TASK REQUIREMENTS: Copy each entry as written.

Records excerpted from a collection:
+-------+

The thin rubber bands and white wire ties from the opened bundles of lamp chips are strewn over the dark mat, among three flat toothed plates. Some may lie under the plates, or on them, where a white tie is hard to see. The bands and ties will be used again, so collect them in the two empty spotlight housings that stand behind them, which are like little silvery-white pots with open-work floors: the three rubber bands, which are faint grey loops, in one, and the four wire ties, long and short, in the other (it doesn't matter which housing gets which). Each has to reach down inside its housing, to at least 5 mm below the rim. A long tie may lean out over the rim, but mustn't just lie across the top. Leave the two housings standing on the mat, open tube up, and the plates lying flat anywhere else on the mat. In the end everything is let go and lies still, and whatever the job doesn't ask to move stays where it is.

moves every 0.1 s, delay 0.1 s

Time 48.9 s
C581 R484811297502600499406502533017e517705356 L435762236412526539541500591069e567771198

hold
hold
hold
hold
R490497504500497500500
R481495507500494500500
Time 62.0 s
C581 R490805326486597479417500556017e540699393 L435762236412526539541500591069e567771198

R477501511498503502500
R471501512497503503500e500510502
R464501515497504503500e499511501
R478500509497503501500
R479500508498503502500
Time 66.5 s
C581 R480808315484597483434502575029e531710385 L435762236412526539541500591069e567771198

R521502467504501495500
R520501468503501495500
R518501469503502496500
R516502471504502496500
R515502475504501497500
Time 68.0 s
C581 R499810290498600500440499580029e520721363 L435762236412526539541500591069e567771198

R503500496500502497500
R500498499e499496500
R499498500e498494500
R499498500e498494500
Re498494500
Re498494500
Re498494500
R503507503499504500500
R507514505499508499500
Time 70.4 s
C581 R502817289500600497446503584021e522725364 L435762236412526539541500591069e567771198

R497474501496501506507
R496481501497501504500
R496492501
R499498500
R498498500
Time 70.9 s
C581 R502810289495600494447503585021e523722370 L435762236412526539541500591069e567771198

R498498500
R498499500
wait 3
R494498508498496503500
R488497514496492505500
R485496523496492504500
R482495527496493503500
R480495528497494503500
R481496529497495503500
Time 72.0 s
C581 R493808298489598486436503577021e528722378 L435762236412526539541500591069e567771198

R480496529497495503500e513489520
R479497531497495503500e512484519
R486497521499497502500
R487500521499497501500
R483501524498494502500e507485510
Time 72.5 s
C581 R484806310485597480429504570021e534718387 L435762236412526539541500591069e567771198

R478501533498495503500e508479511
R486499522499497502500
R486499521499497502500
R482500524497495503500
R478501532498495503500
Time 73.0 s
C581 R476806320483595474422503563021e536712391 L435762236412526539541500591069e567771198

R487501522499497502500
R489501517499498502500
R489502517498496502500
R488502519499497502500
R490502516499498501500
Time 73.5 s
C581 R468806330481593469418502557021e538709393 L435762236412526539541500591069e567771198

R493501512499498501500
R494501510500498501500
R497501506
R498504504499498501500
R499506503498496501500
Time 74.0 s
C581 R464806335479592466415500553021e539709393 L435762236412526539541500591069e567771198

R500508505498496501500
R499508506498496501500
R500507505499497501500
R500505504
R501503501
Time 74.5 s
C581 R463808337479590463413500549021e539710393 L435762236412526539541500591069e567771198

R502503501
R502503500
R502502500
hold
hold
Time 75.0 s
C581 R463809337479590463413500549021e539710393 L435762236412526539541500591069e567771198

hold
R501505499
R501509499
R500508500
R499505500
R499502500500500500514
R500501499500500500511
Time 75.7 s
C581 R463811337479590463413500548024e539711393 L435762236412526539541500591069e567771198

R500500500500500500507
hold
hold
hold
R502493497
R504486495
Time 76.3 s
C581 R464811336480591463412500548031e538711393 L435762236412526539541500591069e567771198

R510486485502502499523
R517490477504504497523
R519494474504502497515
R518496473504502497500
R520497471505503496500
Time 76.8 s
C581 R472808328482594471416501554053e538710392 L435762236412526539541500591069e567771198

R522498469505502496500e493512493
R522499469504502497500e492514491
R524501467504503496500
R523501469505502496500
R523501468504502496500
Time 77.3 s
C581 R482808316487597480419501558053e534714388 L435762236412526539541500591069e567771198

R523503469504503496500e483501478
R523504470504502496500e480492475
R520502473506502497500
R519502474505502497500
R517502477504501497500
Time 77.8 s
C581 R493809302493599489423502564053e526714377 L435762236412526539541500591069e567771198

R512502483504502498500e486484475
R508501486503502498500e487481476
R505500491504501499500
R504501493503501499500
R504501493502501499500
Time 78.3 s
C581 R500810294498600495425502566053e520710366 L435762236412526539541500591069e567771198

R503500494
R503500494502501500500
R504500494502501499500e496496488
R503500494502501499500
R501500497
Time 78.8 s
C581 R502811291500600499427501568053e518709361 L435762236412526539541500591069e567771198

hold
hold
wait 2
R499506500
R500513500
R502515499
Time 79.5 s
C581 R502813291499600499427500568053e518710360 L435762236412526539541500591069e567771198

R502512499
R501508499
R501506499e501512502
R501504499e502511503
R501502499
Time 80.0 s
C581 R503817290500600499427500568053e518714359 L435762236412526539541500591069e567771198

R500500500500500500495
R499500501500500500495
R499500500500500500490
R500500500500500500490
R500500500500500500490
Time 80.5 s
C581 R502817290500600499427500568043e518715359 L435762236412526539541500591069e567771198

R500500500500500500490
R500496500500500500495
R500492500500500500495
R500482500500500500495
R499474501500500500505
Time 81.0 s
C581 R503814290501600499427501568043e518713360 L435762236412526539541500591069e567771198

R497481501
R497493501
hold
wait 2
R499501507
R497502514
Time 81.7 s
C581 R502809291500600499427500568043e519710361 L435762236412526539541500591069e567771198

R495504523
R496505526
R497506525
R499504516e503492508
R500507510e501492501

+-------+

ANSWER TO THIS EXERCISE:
The thin rubber bands and white wire ties from the opened bundles of lamp chips are strewn over the dark mat, among three flat toothed plates. Some may lie under the plates, or on them, where a white tie is hard to see. The bands and ties will be used again, so collect them in the two empty spotlight housings that stand behind them, which are like little silvery-white pots with open-work floors: the three rubber bands, which are faint grey loops, in one, and the four wire ties, long and short, in the other (it doesn't matter which housing gets which). Each has to reach down inside its housing, to at least 5 mm below the rim. A long tie may lean out over the rim, but mustn't just lie across the top. Leave the two housings standing on the mat, open tube up, and the plates lying flat anywhere else on the mat. In the end everything is let go and lies still, and whatever the job doesn't ask to move stays where it is.

moves every 0.1 s, delay 0.1 s

Time 48.9 s
C581 R484811297502600499406502533017e517705356 L435762236412526539541500591069e567771198

hold
hold
hold
hold
R490497504500497500500
R481495507500494500500
Time 62.0 s
C581 R490805326486597479417500556017e540699393 L435762236412526539541500591069e567771198

R477501511498503502500
R471501512497503503500e500510502
R464501515497504503500e499511501
R478500509497503501500
R479500508498503502500
Time 66.5 s
C581 R480808315484597483434502575029e531710385 L435762236412526539541500591069e567771198

R521502467504501495500
R520501468503501495500
R518501469503502496500
R516502471504502496500
R515502475504501497500
Time 68.0 s
C581 R499810290498600500440499580029e520721363 L435762236412526539541500591069e567771198

R503500496500502497500
R500498499e499496500
R499498500e498494500
R499498500e498494500
Re498494500
Re498494500
Re498494500
R503507503499504500500
R507514505499508499500
Time 70.4 s
C581 R502817289500600497446503584021e522725364 L435762236412526539541500591069e567771198

R497474501496501506507
R496481501497501504500
R496492501
R499498500
R498498500
Time 70.9 s
C581 R502810289495600494447503585021e523722370 L435762236412526539541500591069e567771198

R498498500
R498499500
wait 3
R494498508498496503500
R488497514496492505500
R485496523496492504500
R482495527496493503500
R480495528497494503500
R481496529497495503500
Time 72.0 s
C581 R493808298489598486436503577021e528722378 L435762236412526539541500591069e567771198

R480496529497495503500e513489520
R479497531497495503500e512484519
R486497521499497502500
R487500521499497501500
R483501524498494502500e507485510
Time 72.5 s
C581 R484806310485597480429504570021e534718387 L435762236412526539541500591069e567771198

R478501533498495503500e508479511
R486499522499497502500
R486499521499497502500
R482500524497495503500
R478501532498495503500
Time 73.0 s
C581 R476806320483595474422503563021e536712391 L435762236412526539541500591069e567771198

R487501522499497502500
R489501517499498502500
R489502517498496502500
R488502519499497502500
R490502516499498501500
Time 73.5 s
C581 R468806330481593469418502557021e538709393 L435762236412526539541500591069e567771198

R493501512499498501500
R494501510500498501500
R497501506
R498504504499498501500
R499506503498496501500
Time 74.0 s
C581 R464806335479592466415500553021e539709393 L435762236412526539541500591069e567771198

R500508505498496501500
R499508506498496501500
R500507505499497501500
R500505504
R501503501
Time 74.5 s
C581 R463808337479590463413500549021e539710393 L435762236412526539541500591069e567771198

R502503501
R502503500
R502502500
hold
hold
Time 75.0 s
C581 R463809337479590463413500549021e539710393 L435762236412526539541500591069e567771198

hold
R501505499
R501509499
R500508500
R499505500
R499502500500500500514
R500501499500500500511
Time 75.7 s
C581 R463811337479590463413500548024e539711393 L435762236412526539541500591069e567771198

R500500500500500500507
hold
hold
hold
R502493497
R504486495
Time 76.3 s
C581 R464811336480591463412500548031e538711393 L435762236412526539541500591069e567771198

R510486485502502499523
R517490477504504497523
R519494474504502497515
R518496473504502497500
R520497471505503496500
Time 76.8 s
C581 R472808328482594471416501554053e538710392 L435762236412526539541500591069e567771198

R522498469505502496500e493512493
R522499469504502497500e492514491
R524501467504503496500
R523501469505502496500
R523501468504502496500
Time 77.3 s
C581 R482808316487597480419501558053e534714388 L435762236412526539541500591069e567771198

R523503469504503496500e483501478
R523504470504502496500e480492475
R520502473506502497500
R519502474505502497500
R517502477504501497500
Time 77.8 s
C581 R493809302493599489423502564053e526714377 L435762236412526539541500591069e567771198

R512502483504502498500e486484475
R508501486503502498500e487481476
R505500491504501499500
R504501493503501499500
R504501493502501499500
Time 78.3 s
C581 R500810294498600495425502566053e520710366 L435762236412526539541500591069e567771198

R503500494
R503500494502501500500
R504500494502501499500e496496488
R503500494502501499500
R501500497
Time 78.8 s
C581 R502811291500600499427501568053e518709361 L435762236412526539541500591069e567771198

hold
hold
wait 2
R499506500
R500513500
R502515499
Time 79.5 s
C581 R502813291499600499427500568053e518710360 L435762236412526539541500591069e567771198

R502512499
R501508499
R501506499e501512502
R501504499e502511503
R501502499
Time 80.0 s
C581 R503817290500600499427500568053e518714359 L435762236412526539541500591069e567771198

R500500500500500500495
R499500501500500500495
R499500500500500500490
R500500500500500500490
R500500500500500500490
Time 80.5 s
C581 R502817290500600499427500568043e518715359 L435762236412526539541500591069e567771198

R500500500500500500490
R500496500500500500495
R500492500500500500495
R500482500500500500495
R499474501500500500505
Time 81.0 s
C581 R503814290501600499427501568043e518713360 L435762236412526539541500591069e567771198

R497481501
R497493501
hold
wait 2
R499501507
R497502514
Time 81.7 s
C581 R502809291500600499427500568043e519710361 L435762236412526539541500591069e567771198

R495504523
R496505526
R497506525
R499504516e503492508
R500507510e501492501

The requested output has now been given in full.